Truth About Iraq Finally Has Its Pants On
Robert Scheer
June 22, 2004
"We have no credible evidence that Iraq and Al Qaeda cooperated on attacks against the United States," reports the staff of the bipartisan 9/11 commission in demolishing one of the Bush administration's main arguments for invading Iraq. Now the administration and its spinmeisters are reduced to playing cheap semantic tricks to justify one of history's great bait-and-switch operations, arguing that they never said explicitly that Iraq was collaborating with Al Qaeda to harm the U.S.
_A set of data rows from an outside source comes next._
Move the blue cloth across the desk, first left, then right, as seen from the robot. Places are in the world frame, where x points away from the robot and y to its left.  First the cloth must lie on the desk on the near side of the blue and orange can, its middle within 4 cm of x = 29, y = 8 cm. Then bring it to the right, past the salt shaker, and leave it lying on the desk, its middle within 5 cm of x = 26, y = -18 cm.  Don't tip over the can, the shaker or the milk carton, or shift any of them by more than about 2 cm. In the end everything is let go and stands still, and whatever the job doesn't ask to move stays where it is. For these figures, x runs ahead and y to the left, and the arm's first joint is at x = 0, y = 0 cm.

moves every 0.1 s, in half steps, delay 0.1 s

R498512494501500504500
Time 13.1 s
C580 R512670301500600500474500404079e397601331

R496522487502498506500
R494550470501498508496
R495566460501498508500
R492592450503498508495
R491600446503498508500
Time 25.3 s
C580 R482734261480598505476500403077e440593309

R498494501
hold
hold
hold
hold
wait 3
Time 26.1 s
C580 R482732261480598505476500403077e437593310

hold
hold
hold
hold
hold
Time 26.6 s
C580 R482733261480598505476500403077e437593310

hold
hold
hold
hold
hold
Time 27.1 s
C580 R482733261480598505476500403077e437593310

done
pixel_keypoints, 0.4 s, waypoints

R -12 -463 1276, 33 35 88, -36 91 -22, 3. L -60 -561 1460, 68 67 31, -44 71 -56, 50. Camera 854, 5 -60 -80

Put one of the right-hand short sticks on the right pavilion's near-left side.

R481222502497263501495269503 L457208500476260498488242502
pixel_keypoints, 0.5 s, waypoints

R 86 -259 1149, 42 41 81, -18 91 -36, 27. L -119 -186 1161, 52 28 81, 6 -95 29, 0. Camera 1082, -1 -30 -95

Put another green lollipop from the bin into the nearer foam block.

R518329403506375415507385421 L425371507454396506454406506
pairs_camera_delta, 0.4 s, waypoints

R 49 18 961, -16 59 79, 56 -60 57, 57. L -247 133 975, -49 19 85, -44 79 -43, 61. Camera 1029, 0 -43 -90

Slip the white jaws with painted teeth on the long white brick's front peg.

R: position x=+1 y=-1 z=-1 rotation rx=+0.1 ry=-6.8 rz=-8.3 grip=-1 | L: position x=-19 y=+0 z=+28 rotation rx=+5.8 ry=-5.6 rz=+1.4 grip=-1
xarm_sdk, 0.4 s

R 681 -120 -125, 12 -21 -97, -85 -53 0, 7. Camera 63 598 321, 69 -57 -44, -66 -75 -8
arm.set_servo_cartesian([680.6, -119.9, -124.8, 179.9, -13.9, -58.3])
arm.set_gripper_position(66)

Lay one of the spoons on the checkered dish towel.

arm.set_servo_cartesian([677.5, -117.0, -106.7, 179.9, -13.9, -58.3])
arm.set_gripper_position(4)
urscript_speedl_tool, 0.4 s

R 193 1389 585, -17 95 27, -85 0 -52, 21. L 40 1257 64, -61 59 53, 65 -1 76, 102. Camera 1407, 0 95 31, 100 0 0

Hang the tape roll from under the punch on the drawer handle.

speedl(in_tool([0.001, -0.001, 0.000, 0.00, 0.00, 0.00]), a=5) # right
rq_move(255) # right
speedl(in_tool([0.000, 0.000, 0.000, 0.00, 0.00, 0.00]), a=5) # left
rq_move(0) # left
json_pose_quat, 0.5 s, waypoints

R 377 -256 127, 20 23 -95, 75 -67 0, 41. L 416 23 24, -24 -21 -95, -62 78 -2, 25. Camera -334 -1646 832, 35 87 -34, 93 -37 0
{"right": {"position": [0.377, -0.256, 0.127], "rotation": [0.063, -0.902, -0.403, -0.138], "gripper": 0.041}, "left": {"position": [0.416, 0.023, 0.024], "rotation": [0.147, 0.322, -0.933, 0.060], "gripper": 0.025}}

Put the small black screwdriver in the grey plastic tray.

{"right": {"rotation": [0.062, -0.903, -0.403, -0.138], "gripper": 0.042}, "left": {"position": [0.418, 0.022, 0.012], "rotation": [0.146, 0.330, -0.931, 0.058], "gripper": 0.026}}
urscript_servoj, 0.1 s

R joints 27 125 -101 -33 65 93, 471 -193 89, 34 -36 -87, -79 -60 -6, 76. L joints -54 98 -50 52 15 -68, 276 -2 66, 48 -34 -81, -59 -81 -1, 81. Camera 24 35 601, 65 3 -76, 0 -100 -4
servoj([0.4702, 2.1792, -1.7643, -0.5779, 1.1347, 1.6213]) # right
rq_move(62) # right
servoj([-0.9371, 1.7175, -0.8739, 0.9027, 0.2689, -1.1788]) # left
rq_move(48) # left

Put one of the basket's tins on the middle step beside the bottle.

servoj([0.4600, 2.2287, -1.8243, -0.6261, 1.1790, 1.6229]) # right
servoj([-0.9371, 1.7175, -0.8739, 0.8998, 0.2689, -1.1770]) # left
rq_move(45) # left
The administration was perfectly happy when more than four out of five Americans polled, as we went to war, said that they believed Saddam Hussein had something to do with the destruction of the World Trade Center towers. We are now to believe that the dozens of prominent references by President Bush and his top officials to "linkages" between Al Qaeda and Iraq were all taken out of context by a confused public.
For example, the administration is now saying that when Bush announced on the deck of the aircraft carrier Abraham Lincoln that the defeated Hussein was "an ally of Al Qaeda," he didn't mean they actually helped each other. When Secretary of State Colin Powell told the United Nations that Al Qaeda was operating inside Iraq, he apparently assumed people knew that he was referring to an affiliate called Ansar al Islam that was operating in the northern "no-fly" zone patrolled by the United States and outside Hussein's control.
And when Vice President Dick Cheney said on "Meet the Press" that by attacking Iraq "we will have struck a major blow right at the heart of the base, if you will, the geographic base of the terrorists who had us under assault now for many years, but most especially on 9/11," he was only helpfully pointing out that Iraq is in the Middle East too.
Yeah, right. The reality is that Bush and company have turned the language of lying into a fine art, always leaving themselves a shred of deniability in case the truth catches up.